Shortages of ore are already showing up. The most obvious sign of this is the level of copper refiners’ treatment and refining charges (TCs/RCs), which have dropped from $84 per tonne on average last year to about $9 today (source: Fastmarkets, March 2024)! Falling TCs/RCs may be due to intense competition between refiners – where there is refining overcapacity, refiners are willing to cut into their margins to win contracts against their competitors. While overcapacity has indeed worsened in recent months, that is not the only reason for the drop in TCs/RCs. Another reason is the availability of ore for processing, which has declined for all the aforementioned reasons. The situation is so serious that Chinese refiners have joined together in an attempt at reducing their capacities, in order to restore their margins. However, no specific announcement has been made by the companies concerned, and these statements have so far been a dead letter.
There are also signs of higher prices on the demand side. The first of these, as expected, is the roll-out of low-carbon technologies, which continues to accelerate. In China, in particular, and despite last year’s impressive figures, solar capacities installed in January and February are estimated to have risen by 80% year-on-year, to 37 GW, far above the year’s growth forecasts. However, caution is in order, as two months do not necessarily mean a real trend.
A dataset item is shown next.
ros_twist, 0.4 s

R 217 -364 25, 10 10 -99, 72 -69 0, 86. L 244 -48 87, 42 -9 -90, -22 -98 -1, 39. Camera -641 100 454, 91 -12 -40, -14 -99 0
But if the trend does continue, projections of growth in copper demand in China for this year, of between 3.5% and 8%, could be exceeded!
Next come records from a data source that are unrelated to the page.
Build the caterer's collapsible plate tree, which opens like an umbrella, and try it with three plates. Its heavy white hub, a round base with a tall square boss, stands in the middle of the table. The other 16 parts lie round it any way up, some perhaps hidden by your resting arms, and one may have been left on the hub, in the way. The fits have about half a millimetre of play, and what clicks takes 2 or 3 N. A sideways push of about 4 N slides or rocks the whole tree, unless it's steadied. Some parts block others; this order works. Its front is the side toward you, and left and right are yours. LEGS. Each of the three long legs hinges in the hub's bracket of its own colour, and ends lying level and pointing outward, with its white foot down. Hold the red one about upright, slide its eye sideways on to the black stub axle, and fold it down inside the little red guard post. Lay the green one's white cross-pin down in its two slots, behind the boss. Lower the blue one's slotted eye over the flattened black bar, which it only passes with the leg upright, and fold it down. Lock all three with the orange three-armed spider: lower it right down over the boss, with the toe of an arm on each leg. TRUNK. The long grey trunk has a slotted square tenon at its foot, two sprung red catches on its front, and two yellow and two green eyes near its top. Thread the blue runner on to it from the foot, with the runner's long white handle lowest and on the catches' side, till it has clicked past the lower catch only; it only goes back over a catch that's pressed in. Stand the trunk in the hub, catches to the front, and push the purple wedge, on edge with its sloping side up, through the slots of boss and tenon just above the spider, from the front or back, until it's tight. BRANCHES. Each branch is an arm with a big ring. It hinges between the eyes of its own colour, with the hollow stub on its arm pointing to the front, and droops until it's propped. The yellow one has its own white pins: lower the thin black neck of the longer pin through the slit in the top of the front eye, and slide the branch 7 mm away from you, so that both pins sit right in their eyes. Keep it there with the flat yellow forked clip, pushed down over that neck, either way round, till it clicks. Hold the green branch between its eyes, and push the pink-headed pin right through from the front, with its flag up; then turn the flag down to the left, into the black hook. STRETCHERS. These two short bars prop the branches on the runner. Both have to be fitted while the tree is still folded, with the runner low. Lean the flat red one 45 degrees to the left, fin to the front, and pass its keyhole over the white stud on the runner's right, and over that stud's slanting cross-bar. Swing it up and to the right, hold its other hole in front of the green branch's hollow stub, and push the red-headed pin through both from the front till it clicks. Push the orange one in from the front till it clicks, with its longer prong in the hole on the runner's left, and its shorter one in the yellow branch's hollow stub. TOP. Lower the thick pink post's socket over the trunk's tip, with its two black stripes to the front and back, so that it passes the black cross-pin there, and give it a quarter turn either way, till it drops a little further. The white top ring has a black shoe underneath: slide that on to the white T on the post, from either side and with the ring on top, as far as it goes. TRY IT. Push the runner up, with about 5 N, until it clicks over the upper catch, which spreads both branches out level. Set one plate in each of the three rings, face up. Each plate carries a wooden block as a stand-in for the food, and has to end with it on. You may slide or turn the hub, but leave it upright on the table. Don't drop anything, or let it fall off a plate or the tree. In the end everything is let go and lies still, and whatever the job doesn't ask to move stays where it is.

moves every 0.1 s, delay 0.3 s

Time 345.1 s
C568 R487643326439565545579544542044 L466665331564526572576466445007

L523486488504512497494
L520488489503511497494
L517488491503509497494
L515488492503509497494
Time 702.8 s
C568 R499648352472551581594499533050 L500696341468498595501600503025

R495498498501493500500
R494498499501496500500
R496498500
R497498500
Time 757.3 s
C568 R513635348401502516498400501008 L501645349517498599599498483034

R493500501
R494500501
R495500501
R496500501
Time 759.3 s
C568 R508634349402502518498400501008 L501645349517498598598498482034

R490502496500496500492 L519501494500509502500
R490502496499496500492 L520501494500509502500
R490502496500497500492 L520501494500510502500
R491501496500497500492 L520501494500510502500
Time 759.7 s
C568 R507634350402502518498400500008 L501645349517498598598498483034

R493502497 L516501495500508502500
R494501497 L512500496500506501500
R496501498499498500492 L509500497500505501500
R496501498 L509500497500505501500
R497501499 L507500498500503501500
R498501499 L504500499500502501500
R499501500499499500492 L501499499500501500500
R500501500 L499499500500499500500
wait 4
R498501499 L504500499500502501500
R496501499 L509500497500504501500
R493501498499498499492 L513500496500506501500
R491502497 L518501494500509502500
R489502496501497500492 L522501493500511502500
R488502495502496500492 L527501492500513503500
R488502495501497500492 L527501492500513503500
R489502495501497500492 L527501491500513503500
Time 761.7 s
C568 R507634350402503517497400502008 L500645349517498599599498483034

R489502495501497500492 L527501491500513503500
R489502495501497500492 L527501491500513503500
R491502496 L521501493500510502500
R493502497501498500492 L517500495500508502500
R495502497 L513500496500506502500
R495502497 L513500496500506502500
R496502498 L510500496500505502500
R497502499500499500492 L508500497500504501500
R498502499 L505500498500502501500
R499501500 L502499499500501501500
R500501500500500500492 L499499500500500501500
Demand driven by new needs

Meanwhile, people seem to be realising that they overlooked something crucial in the energy transition – the electric power grid. More and more countries, in Europe in particular, have recently realised that an underdeveloped power grid could render moot all efforts being made for the energy transition. The Financial Times recently reported that in France – whose grid is often cited as exemplary – a windfarm project in the Poitou-Charentes region was currently on hold, after the developer learned that connecting it to the grid would take eight years! So, it is very likely that many countries will accelerate their grid investments, leading to additional demand for copper. China is already working in this direction and invested more than 70 billion dollars last year to upgrade its grid, and is planning as much this year. Its grid investments alone are expected to total 500 billion dollars by 2030!
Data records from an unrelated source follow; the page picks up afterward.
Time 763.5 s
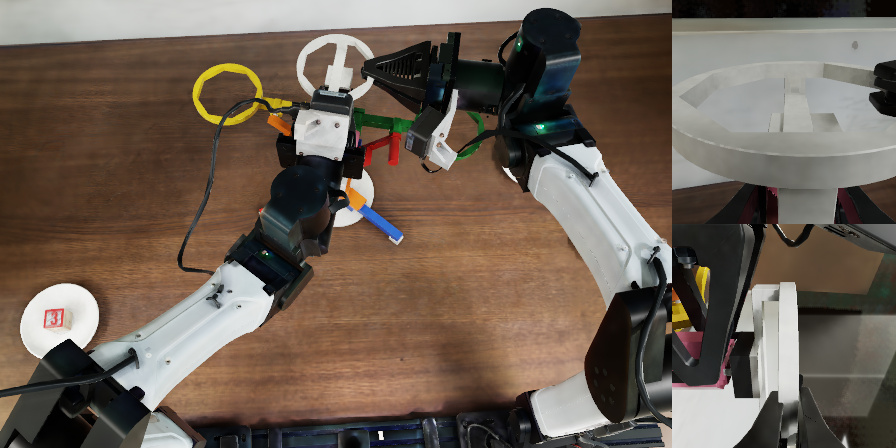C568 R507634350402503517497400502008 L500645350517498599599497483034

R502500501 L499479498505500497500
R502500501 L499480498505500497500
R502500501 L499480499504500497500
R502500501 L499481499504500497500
And there are other sources of new demand. Elon Musk was one of the first to draw attention to this, before it became the topic of the day: the development of artificial intelligence (AI), and the data processing centres needed to implement it, will require huge resources, led by… copper! We estimate that each GW of applied power developed for AI consumes between 50,000 (according to Jefferies) and 65,000 tonnes (according to Man Group) of copper. Assuming a roll-out of 5 GW of additional applied power for AI this year in the US, and the fact that the US accounts for about half of the AI market, that would mean additional copper demand of more than 500,000 tonnes worldwide, or more than 2% of global demand on an already tight market.

For all these reasons, we expect 2024 to be the “year 1” of a sustained climb in copper demand and prices. Keep in mind that, according to Emmanuel Hache, a researcher at IFP Énergies Nouvelles and at IRIS, copper is the metal whose total consumption is likely by 2050 to come the closest to our planet’s available supply (90% of currently identified copper resources may have been consumed by then).
(1) Citing of companies herein are for information reasons only, and neither as an offer to sell, nor a solicitation to buy securities.